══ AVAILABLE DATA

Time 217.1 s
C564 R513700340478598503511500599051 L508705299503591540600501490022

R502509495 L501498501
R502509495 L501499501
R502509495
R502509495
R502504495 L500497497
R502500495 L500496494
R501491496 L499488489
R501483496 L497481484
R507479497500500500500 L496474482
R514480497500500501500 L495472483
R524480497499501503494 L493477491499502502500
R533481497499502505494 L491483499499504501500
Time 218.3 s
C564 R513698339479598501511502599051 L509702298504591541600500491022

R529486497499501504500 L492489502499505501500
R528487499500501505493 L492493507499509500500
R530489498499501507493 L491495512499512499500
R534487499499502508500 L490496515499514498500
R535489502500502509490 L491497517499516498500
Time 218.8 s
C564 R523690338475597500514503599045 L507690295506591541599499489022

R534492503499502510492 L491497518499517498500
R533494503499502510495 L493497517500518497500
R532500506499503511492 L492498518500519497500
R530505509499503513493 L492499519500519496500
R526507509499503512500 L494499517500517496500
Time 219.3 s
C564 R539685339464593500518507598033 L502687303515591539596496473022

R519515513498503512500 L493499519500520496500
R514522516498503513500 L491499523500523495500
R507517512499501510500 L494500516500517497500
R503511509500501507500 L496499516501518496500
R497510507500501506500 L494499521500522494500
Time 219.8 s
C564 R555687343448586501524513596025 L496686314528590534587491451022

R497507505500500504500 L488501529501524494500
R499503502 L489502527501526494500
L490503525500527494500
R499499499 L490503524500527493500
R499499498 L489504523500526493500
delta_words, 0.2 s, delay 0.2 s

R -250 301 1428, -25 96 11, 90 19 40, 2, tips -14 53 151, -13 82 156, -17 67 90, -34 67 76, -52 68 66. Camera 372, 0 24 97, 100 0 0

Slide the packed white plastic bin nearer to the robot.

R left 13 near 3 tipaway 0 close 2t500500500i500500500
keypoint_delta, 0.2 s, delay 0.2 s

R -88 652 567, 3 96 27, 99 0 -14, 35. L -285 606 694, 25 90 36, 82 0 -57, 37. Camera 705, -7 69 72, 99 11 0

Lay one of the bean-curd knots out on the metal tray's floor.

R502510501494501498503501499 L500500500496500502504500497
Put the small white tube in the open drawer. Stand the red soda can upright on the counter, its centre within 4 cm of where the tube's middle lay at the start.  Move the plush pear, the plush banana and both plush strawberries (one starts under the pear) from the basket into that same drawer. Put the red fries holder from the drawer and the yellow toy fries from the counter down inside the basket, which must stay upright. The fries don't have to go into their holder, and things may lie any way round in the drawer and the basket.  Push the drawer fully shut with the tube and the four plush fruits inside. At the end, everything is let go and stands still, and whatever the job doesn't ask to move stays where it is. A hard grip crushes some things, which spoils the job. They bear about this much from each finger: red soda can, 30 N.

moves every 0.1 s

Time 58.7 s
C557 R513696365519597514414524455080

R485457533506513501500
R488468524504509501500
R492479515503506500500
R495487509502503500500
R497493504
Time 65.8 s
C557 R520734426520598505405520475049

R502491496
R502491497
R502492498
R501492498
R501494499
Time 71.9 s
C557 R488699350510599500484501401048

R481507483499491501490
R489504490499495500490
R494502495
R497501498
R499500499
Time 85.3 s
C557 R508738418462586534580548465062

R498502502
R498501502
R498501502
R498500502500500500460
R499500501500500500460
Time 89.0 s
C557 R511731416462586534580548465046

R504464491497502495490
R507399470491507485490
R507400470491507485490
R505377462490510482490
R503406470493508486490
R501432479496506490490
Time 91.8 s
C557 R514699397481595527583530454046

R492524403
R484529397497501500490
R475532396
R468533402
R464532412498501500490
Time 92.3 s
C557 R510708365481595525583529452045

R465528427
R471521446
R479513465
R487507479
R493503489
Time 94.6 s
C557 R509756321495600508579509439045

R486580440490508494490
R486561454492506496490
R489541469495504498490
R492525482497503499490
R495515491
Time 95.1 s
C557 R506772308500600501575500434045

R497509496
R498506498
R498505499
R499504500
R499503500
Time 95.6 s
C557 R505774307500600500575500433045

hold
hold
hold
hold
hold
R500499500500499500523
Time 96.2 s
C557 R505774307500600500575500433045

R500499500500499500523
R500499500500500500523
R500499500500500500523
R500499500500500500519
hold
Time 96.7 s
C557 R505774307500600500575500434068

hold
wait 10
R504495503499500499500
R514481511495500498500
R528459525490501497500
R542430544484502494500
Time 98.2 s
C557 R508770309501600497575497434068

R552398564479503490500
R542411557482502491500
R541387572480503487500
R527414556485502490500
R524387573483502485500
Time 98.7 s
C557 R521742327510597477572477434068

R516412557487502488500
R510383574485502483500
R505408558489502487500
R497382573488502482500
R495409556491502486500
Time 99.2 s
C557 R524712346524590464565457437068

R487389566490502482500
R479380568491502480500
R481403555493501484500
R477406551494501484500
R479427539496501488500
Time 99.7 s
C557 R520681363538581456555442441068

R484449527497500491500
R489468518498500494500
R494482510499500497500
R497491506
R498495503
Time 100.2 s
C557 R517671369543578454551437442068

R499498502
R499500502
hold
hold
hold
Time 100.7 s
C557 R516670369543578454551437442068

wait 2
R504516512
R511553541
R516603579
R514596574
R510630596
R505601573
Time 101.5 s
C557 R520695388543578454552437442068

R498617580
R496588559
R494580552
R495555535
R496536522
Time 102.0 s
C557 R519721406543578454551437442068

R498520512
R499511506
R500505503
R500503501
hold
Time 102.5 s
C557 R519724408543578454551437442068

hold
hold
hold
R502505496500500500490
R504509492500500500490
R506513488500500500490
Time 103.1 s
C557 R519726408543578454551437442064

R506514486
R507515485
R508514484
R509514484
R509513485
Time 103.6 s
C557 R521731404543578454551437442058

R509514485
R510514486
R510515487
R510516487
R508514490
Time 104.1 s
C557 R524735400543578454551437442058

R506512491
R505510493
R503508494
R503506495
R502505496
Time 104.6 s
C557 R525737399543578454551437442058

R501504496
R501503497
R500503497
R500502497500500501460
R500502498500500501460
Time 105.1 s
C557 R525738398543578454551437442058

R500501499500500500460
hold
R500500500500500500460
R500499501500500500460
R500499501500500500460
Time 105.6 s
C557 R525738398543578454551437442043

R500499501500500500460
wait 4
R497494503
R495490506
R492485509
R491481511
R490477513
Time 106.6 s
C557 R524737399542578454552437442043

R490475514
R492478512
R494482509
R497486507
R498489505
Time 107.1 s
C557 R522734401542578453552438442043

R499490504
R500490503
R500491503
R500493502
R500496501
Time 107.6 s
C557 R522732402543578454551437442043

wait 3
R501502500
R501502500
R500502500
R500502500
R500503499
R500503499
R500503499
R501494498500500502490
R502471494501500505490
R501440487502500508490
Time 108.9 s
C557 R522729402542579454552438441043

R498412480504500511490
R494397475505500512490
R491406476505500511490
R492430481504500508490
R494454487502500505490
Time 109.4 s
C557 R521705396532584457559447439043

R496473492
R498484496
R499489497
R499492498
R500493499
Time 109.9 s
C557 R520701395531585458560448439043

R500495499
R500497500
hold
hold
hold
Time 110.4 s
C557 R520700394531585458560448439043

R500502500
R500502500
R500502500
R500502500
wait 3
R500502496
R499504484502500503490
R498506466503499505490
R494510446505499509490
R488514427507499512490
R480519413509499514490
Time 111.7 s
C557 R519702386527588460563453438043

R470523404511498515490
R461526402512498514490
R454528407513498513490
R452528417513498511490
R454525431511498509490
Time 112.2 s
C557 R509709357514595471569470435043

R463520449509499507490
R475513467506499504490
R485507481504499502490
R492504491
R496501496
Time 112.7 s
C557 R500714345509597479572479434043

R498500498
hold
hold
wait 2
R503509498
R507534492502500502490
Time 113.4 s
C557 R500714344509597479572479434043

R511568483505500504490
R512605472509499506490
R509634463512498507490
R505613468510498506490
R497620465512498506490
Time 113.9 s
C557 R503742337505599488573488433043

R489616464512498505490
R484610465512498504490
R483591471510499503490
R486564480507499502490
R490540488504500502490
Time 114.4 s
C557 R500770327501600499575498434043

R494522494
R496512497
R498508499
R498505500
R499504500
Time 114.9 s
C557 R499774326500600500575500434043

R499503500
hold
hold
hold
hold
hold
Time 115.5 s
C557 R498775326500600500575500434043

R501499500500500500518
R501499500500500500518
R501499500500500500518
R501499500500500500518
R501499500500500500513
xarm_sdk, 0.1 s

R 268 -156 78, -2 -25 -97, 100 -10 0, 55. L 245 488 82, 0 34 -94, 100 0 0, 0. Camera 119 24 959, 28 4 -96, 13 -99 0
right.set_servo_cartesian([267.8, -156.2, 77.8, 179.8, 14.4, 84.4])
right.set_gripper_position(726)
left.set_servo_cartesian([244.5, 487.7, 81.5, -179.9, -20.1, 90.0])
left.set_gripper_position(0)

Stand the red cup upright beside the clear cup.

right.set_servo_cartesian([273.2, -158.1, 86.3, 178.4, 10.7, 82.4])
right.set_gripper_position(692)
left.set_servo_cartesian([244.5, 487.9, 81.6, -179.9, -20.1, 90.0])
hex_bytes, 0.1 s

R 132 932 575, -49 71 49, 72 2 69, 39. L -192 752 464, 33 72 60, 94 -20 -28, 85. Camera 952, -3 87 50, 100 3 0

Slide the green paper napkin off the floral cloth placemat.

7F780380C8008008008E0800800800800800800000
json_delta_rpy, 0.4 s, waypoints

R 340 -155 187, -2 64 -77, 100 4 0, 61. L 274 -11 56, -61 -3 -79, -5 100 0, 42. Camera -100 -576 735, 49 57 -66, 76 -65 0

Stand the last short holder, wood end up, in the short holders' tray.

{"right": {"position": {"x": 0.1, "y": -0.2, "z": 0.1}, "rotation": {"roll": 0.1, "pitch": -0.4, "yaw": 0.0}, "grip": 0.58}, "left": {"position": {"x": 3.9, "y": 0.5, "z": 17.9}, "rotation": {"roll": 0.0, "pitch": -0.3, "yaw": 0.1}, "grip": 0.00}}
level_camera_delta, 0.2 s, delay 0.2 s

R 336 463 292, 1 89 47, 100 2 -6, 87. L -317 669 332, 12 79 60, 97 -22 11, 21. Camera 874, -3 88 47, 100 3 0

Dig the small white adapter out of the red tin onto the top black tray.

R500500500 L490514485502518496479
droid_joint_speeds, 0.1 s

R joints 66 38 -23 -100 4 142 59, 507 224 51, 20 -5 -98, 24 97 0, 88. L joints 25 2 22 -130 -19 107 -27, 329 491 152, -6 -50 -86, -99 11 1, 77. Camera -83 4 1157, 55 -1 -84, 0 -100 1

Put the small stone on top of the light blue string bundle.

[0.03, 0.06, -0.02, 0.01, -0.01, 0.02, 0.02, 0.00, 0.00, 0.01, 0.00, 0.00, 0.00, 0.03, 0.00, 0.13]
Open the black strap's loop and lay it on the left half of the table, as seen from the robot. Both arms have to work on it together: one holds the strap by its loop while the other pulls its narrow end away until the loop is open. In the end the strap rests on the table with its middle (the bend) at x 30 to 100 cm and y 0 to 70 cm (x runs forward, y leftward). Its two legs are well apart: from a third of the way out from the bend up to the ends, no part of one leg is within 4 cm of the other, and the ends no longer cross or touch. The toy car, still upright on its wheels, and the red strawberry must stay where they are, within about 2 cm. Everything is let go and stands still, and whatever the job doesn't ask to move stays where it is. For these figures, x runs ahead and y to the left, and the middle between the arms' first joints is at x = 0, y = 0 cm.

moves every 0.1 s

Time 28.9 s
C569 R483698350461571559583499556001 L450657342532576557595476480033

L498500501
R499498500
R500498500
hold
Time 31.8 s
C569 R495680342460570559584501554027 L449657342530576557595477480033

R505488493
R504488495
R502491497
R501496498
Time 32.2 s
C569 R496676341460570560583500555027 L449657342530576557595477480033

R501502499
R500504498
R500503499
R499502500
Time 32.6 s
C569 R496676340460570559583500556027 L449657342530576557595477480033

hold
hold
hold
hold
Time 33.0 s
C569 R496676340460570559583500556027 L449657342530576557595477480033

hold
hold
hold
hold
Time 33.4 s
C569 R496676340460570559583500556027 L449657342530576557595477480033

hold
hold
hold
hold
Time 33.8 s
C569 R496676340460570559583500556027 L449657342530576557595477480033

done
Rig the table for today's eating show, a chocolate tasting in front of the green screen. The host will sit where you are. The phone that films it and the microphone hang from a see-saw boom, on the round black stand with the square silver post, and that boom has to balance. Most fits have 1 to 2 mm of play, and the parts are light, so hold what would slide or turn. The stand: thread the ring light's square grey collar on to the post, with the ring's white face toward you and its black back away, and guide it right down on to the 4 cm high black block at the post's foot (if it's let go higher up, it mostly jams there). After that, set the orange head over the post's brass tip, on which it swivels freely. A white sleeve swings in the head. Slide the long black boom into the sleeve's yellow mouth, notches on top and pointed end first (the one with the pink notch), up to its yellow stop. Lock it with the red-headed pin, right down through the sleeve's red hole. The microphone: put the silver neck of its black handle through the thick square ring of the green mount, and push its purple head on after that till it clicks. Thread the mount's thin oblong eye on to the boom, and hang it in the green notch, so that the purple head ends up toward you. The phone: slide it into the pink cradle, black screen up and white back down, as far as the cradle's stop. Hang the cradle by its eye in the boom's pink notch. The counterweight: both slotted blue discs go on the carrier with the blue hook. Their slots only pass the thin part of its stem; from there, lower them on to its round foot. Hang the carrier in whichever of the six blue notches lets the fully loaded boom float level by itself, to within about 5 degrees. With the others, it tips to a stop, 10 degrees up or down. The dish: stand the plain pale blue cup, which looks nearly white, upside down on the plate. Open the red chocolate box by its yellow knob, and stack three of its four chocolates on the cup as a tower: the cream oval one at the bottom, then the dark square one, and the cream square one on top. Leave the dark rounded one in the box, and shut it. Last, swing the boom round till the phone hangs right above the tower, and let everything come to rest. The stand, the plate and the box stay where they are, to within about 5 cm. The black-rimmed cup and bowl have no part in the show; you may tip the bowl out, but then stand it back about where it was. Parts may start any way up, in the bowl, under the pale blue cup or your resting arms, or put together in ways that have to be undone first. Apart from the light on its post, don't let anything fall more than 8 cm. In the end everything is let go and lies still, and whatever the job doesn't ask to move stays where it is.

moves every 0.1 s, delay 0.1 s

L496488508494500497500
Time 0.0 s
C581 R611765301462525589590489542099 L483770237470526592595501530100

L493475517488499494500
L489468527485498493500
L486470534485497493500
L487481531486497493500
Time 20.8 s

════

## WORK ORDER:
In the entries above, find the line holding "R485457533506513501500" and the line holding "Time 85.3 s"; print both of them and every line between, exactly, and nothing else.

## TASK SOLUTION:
R485457533506513501500
R488468524504509501500
R492479515503506500500
R495487509502503500500
R497493504
Time 65.8 s
C557 R520734426520598505405520475049

R502491496
R502491497
R502492498
R501492498
R501494499
Time 71.9 s
C557 R488699350510599500484501401048

R481507483499491501490
R489504490499495500490
R494502495
R497501498
R499500499
Time 85.3 s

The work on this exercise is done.